El cubo de mierda


/Alma Delia Murillo/

No pasa un día sin que te mires al espejo después de la ducha y te preguntes cómo hizo ese cuerpo tuyo para resistirlo todo, para resistir tanto. No hay día que no sepas lo difícil que sigue siendo observarlo desnudo y mirada adentro con aquella tormenta incesante que trae el afuera: que Jennifer Lopez es una diosa a sus cincuenta y dos pero que Tatiana Clouthier no debe vestir así a sus cincuenta y seis, que las atletas noruegas fueron multadas por no usar un traje ceñido, que la competencia sexual que se ha impuesto sobre el cuerpo femenino como arma de guerra exige los centímetros de la falda más larga, los del bikini más corto.

¿Es que no va a parar nunca?, por más que se repita el mensaje que asegura hemos avanzado como civilización, hay un latido sanguinario, que se agolpa y grita, exige, demanda: sean perfectas y sexuales para complacer o sean perfectas y asexuales para competir; compitan contra el tiempo, contra sus procesos metabólicos, compitan contra mujeres de todas las edades ahora que las de veinte y las de cincuenta deben verse igual, compitan profesionalmente masculinizadas en un saco y un pantalón si quieren ser aprobadas, sean serias, sean como hombres. Y compitan.

Me cuesta comprender esa sororidad raída por la que, más veces de las que quisiéramos, se cuela una comezón casi compulsiva entre mujeres por criticar el cuerpo de las otras, el vestido de las otras. ¿De verdad no podemos dejar de hacerlo?, ¿es absolutamente necesario?, ¿o qué beneficio irrenunciable nos deja? Compitan, dice el mandato, compitan.

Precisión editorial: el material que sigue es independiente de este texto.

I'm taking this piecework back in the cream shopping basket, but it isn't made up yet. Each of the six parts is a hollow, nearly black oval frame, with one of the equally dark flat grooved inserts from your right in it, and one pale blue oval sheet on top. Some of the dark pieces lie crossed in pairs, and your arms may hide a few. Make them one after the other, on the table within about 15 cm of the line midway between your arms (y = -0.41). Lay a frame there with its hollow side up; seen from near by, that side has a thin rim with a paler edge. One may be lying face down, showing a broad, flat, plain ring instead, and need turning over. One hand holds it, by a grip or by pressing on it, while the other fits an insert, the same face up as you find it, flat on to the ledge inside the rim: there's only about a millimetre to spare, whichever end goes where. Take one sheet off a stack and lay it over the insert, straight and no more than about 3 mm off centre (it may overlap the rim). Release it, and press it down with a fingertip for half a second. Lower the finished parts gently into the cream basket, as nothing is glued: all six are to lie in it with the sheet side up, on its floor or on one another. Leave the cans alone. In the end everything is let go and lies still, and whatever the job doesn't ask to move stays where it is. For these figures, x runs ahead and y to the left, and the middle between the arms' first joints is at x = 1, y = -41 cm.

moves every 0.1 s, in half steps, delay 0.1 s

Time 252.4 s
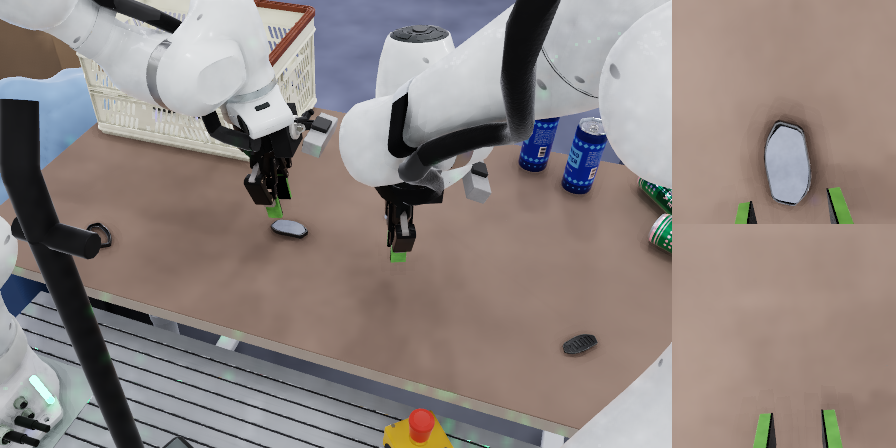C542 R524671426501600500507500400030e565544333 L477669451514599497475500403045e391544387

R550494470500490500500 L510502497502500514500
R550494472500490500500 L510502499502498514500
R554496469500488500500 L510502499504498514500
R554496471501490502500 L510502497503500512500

No puedo -ni quiero- entender los criterios de quienes hacen de la crítica a la vestimenta el parámetro para tamizarlo todo; hay un tufo ahí de pretensiones aristócratas, imperialoides y clasistas profundamente arraigadas en la identidad.

Si Jennifer Lopez cumple 52 años y se ve como de 25, el mundo lo celebra, la convierte en modelo a seguir; pero hay algo que me inquieta: ¿es libertad o es otra de las tantas formas tiránicas sobre los cuerpos femeninos?, ¿cómo se entrena contra la realidad, contra el paso del tiempo?, ¿cómo evitar que ese cuerpo imposible se vuelva expectativa de mujeres que no viven para moldear sus curvas sino para educar a sus hijos, trabajar jornadas extenuantes, repartir el ingreso entre la comida, los niños o los servicios de la casa pero nunca entre el masaje antioxidante, el tratamiento reafirmante o el entrenador personal?

Sin embargo, si una mujer como Tatiana Clouthier se atreve a llevar la falda corta, entonces lo que recibe es una tormenta de mierda. Ahí estamos de nuevo, dictando los roles: si te dedicas al entretenimiento debes ser deseable, eternamente joven y erotizada; y si te dedicas a la función pública debes ser seria, elegante, adusta, “inspirar respeto”. Con dos pensadas sobre esos adjetivos queda claro lo que le estamos pidiendo a una mujer y a la otra. Que se adapten a una fórmula, a un modelo sexual y asexual como corresponde. Y que vistan en consecuencia.

Siempre tenemos una opinión sobre el atuendo de las mujeres, un puntual juicio que soltamos con tal naturalidad que espanta. Si hasta Pablo Neruda, antes de relatar él mismo en sus memorias cómo violó a la joven mujer de Sri Lanka, se toma el tiempo de acotar que iba vestida con un sari rojo y dorado de la tela más burda. Le alcanza el juicio para eso, al extraordinario poeta, pero no para controlarse y decidir no violarla.

Vístete así o no te vistas así, recuerda que la ropa es el envoltorio de un producto sexual que debe mostrarlo o esconderlo, recuerda que tu cuerpo es tuyo, pero nos pertenece para calificarlo, venderlo, criticarlo; o para abusar de él como abusó el poeta de aquella muchacha cuya función era vaciar cada mañana el cubo que contenía la mierda del mismísimo Pablo.

Pienso en las mujeres que han sido atacadas con ácido en este país: Elena Ríos, Carmen Sánchez, Ana Saldaña, veinte más. Y me quedo sin alma sabiendo que de la tormenta de mierda digital al frasco con ácido sobre el cuerpo de las mujeres puede arrojarse todo.

Lo sé, pensarán que exagero y que nada tiene que ver una cosa con la otra, pero no es así, todo es parte de una misma sinfonía siniestra, espantosa, violenta: que las mujeres no sean dueñas de su cuerpo, que no sean dueñas de su cuerpo nunca.